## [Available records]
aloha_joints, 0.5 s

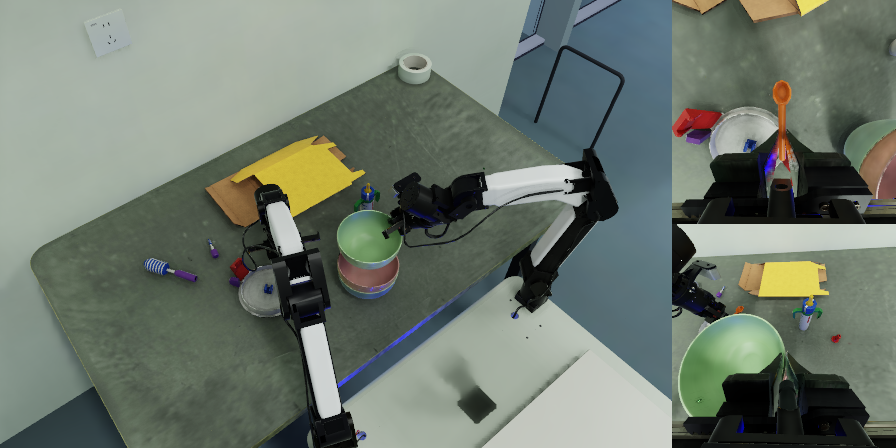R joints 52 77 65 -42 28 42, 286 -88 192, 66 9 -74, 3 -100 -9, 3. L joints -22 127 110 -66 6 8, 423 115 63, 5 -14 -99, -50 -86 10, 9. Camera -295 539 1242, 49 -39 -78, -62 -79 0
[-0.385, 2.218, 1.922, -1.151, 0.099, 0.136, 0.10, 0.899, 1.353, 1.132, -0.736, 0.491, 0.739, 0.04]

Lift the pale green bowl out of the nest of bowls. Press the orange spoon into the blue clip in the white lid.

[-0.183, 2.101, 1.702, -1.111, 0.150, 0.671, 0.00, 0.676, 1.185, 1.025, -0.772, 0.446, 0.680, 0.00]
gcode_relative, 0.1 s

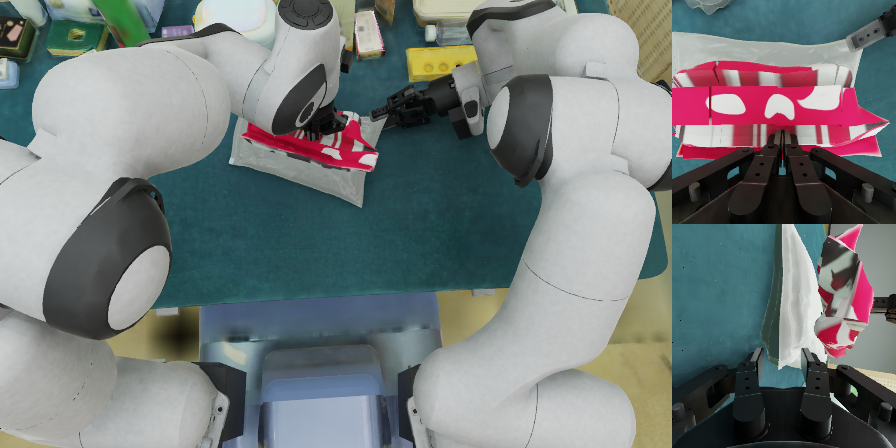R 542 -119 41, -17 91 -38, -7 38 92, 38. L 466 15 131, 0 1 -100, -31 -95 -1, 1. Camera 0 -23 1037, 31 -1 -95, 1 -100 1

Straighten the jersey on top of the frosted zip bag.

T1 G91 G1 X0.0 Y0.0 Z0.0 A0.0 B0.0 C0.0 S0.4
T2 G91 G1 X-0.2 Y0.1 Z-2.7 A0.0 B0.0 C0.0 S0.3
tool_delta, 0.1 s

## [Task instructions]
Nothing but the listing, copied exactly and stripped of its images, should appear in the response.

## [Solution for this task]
aloha_joints, 0.5 s

R joints 52 77 65 -42 28 42, 286 -88 192, 66 9 -74, 3 -100 -9, 3. L joints -22 127 110 -66 6 8, 423 115 63, 5 -14 -99, -50 -86 10, 9. Camera -295 539 1242, 49 -39 -78, -62 -79 0
[-0.385, 2.218, 1.922, -1.151, 0.099, 0.136, 0.10, 0.899, 1.353, 1.132, -0.736, 0.491, 0.739, 0.04]

Lift the pale green bowl out of the nest of bowls. Press the orange spoon into the blue clip in the white lid.

[-0.183, 2.101, 1.702, -1.111, 0.150, 0.671, 0.00, 0.676, 1.185, 1.025, -0.772, 0.446, 0.680, 0.00]
gcode_relative, 0.1 s

R 542 -119 41, -17 91 -38, -7 38 92, 38. L 466 15 131, 0 1 -100, -31 -95 -1, 1. Camera 0 -23 1037, 31 -1 -95, 1 -100 1

Straighten the jersey on top of the frosted zip bag.

T1 G91 G1 X0.0 Y0.0 Z0.0 A0.0 B0.0 C0.0 S0.4
T2 G91 G1 X-0.2 Y0.1 Z-2.7 A0.0 B0.0 C0.0 S0.3
tool_delta, 0.1 s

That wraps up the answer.